Итак, угловатый, угрюмый, иногда даже тяжелый в общении, раздражительный, взволнованный и вместе с тем — нежный, добрый, пылающий, горячий сердцем, полный бесконечного сострадания — таков Достоевский. И еще: «жестокий» в своих писаниях, хотящий заставить нас страдать, чтобы и мы страдали и сострадали и пытались утишить страдания тех, кого он изображает, или хотя бы только пожалели их (ибо этим нечто дается и им, и нам самим).
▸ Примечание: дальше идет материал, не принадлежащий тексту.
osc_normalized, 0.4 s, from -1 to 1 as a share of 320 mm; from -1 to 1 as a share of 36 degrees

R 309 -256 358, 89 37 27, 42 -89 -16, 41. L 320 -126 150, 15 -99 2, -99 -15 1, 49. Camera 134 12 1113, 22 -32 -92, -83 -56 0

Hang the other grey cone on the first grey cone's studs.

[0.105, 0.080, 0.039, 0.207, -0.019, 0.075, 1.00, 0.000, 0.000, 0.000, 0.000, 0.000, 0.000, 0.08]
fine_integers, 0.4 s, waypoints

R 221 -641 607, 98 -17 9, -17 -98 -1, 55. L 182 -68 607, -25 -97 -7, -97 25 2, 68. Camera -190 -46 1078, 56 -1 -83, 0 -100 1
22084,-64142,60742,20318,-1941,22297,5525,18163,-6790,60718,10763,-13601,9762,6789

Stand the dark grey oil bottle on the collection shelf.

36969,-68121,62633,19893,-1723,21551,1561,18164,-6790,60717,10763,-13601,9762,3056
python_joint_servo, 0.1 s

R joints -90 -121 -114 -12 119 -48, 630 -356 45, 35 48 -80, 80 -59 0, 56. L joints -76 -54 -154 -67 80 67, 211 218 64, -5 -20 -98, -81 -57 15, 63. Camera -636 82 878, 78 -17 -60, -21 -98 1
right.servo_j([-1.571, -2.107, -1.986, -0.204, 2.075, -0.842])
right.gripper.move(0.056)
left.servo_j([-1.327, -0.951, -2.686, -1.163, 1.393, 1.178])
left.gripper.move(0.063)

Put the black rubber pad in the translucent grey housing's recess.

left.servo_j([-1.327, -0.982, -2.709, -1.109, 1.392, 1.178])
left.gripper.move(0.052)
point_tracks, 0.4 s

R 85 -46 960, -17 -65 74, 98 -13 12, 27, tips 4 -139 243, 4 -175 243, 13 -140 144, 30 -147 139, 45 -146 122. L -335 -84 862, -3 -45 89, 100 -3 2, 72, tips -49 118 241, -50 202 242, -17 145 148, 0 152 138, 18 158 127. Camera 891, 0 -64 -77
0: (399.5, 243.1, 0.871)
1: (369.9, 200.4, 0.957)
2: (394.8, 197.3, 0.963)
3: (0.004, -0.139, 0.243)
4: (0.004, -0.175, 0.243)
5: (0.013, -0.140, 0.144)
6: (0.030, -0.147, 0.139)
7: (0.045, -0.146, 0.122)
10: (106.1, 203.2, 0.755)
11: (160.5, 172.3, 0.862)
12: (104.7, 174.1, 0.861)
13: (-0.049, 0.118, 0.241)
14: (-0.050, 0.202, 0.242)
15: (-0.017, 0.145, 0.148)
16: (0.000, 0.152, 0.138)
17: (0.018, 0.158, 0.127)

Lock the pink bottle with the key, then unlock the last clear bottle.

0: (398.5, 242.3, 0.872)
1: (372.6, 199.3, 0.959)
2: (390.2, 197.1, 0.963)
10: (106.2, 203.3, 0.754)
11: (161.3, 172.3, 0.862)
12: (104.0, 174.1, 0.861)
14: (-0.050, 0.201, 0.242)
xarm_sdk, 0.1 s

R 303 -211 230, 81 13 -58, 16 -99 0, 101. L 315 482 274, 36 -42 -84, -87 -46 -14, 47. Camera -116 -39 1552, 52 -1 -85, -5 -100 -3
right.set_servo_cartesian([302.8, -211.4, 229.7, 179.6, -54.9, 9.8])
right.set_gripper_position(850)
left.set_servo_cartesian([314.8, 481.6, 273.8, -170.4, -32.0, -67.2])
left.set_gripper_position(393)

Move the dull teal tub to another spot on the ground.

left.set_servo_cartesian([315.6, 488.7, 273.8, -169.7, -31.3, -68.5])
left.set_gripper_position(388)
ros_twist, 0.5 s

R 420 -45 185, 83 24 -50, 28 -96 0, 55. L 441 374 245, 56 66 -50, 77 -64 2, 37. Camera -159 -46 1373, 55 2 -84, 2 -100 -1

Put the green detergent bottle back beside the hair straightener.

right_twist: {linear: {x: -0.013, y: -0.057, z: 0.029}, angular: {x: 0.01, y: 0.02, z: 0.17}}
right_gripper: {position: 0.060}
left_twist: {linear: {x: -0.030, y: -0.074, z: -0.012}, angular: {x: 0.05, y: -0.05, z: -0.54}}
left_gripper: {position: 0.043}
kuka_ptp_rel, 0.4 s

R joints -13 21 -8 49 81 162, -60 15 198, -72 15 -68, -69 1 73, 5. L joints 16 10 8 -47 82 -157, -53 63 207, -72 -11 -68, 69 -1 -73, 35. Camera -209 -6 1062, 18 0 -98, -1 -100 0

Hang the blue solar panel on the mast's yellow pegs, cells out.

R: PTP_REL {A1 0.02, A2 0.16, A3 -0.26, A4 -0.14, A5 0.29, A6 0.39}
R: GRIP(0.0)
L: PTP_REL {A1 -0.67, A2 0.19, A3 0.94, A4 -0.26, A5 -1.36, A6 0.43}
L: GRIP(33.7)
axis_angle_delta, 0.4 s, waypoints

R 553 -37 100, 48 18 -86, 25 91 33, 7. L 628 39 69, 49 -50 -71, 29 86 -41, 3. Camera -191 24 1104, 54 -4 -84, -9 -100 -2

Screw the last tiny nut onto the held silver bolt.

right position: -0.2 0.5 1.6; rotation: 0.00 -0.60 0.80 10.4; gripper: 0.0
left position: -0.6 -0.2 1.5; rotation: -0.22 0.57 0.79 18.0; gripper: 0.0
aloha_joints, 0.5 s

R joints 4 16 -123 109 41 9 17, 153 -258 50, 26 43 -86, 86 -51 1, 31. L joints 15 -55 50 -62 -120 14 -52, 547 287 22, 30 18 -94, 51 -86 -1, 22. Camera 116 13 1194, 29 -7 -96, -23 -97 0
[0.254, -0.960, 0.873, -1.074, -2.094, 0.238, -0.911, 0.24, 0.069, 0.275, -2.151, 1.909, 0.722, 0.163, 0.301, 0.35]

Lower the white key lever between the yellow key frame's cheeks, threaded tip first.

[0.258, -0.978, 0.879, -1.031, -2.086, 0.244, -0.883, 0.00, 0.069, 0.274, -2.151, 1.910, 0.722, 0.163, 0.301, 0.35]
И тут мы подошли к чему–то решающему и центральному в этой видимой сложности — к некой основной вдохновляющей стихии, и как всё это, может быть, странно, но подлинно! И как может Достоевский написать такие слова в одном (особенно им любимом) из своих произведений: «Сострадание есть главнейший и, может быть, единственный закон бытия человеческого»? [4]) Это — мысль героя, но видно, что и самого Достоевского. Что это значит? Не совпадает ли это с тем впечатлением, которое вынесла на первой же встрече с ним его скромная «сотрудница» — корректорша типографии, где печатался «Дневник Писателя», — оставившая самые, может быть, замечательные по яркости, проникновенности и глубине записки о своих встречах с Достоевским:
«Кто знает, — пишет она, — может быть, именно он вывел нас всех из нормы и до того пронизал нам душу любовной жалостью, состраданием ко всему страдающему, что нам… всё больное, забитое и приниженное стало близко и родственно, как свое!» [5])
Этими словами — и самого Достоевского, передающего мысли одного из любимых своих героев, и его корректорши о нем самом — подкрепленными со всех сторон, мы вводимся в самую глубь, в самый центр призвания и служения и внутренней жизни Достоевского. Жестокими картинами своих романов и повестей он теребит нас, он мучит нас… чтобы и мы сострадали. В этом тереблении, тревожении нас страданиями других — его призвание и его великое служение. Ибо (меняя несколько слова Достоевского в «Идиоте») в этом сострадании — норма (слова Достоевского: «единственный, может быть, закон») бытия человеческого.